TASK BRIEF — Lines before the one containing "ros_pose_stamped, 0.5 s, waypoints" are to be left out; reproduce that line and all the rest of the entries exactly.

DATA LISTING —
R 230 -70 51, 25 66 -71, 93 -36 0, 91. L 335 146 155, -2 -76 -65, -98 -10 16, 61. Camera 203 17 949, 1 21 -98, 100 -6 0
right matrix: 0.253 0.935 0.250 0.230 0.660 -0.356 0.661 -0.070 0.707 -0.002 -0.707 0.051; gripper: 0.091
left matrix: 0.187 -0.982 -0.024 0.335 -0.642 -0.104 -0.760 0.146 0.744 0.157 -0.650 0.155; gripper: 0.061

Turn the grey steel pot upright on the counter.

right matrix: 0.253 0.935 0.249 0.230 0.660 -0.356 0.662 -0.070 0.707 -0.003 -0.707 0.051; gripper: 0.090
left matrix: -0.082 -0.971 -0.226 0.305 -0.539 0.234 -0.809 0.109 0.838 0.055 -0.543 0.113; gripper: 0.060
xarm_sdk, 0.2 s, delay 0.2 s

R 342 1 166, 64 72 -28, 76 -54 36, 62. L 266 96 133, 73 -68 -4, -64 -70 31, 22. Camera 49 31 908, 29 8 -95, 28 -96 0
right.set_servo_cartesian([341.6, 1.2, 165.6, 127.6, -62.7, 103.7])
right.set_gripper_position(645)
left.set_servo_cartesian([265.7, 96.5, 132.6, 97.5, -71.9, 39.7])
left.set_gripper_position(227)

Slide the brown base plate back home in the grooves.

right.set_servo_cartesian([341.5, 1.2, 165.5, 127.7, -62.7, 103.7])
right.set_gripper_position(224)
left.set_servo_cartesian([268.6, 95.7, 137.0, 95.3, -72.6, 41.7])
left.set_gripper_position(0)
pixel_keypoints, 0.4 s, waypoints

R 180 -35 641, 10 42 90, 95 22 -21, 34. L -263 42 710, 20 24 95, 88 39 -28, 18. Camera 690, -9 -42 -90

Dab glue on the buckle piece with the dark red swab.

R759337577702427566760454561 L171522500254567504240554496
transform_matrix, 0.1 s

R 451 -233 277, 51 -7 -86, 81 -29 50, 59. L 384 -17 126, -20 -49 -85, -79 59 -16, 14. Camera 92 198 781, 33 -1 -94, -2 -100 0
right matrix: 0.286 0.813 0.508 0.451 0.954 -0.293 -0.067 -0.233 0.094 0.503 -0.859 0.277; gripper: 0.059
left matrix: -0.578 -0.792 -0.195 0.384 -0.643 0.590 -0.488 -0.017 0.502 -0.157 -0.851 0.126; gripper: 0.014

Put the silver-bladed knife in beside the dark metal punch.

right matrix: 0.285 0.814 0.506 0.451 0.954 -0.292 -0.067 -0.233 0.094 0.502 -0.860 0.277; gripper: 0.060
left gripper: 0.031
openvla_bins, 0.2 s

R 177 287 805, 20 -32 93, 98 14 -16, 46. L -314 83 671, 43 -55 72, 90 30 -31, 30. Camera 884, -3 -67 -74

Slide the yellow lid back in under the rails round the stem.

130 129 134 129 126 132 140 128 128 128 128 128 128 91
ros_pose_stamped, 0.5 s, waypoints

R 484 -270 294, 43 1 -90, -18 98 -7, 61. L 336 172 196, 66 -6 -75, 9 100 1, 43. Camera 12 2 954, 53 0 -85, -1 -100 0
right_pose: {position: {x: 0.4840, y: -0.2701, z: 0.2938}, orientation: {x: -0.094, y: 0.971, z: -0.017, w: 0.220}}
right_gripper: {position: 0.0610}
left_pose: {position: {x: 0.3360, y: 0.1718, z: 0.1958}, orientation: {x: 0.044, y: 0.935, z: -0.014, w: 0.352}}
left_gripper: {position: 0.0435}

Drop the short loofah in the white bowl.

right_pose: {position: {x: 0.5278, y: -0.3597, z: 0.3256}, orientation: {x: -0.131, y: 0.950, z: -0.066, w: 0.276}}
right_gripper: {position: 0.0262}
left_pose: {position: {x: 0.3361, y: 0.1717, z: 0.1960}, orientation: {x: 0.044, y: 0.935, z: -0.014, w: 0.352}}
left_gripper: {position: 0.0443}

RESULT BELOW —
ros_pose_stamped, 0.5 s, waypoints

R 484 -270 294, 43 1 -90, -18 98 -7, 61. L 336 172 196, 66 -6 -75, 9 100 1, 43. Camera 12 2 954, 53 0 -85, -1 -100 0
right_pose: {position: {x: 0.4840, y: -0.2701, z: 0.2938}, orientation: {x: -0.094, y: 0.971, z: -0.017, w: 0.220}}
right_gripper: {position: 0.0610}
left_pose: {position: {x: 0.3360, y: 0.1718, z: 0.1958}, orientation: {x: 0.044, y: 0.935, z: -0.014, w: 0.352}}
left_gripper: {position: 0.0435}

Drop the short loofah in the white bowl.

right_pose: {position: {x: 0.5278, y: -0.3597, z: 0.3256}, orientation: {x: -0.131, y: 0.950, z: -0.066, w: 0.276}}
right_gripper: {position: 0.0262}
left_pose: {position: {x: 0.3361, y: 0.1717, z: 0.1960}, orientation: {x: 0.044, y: 0.935, z: -0.014, w: 0.352}}
left_gripper: {position: 0.0443}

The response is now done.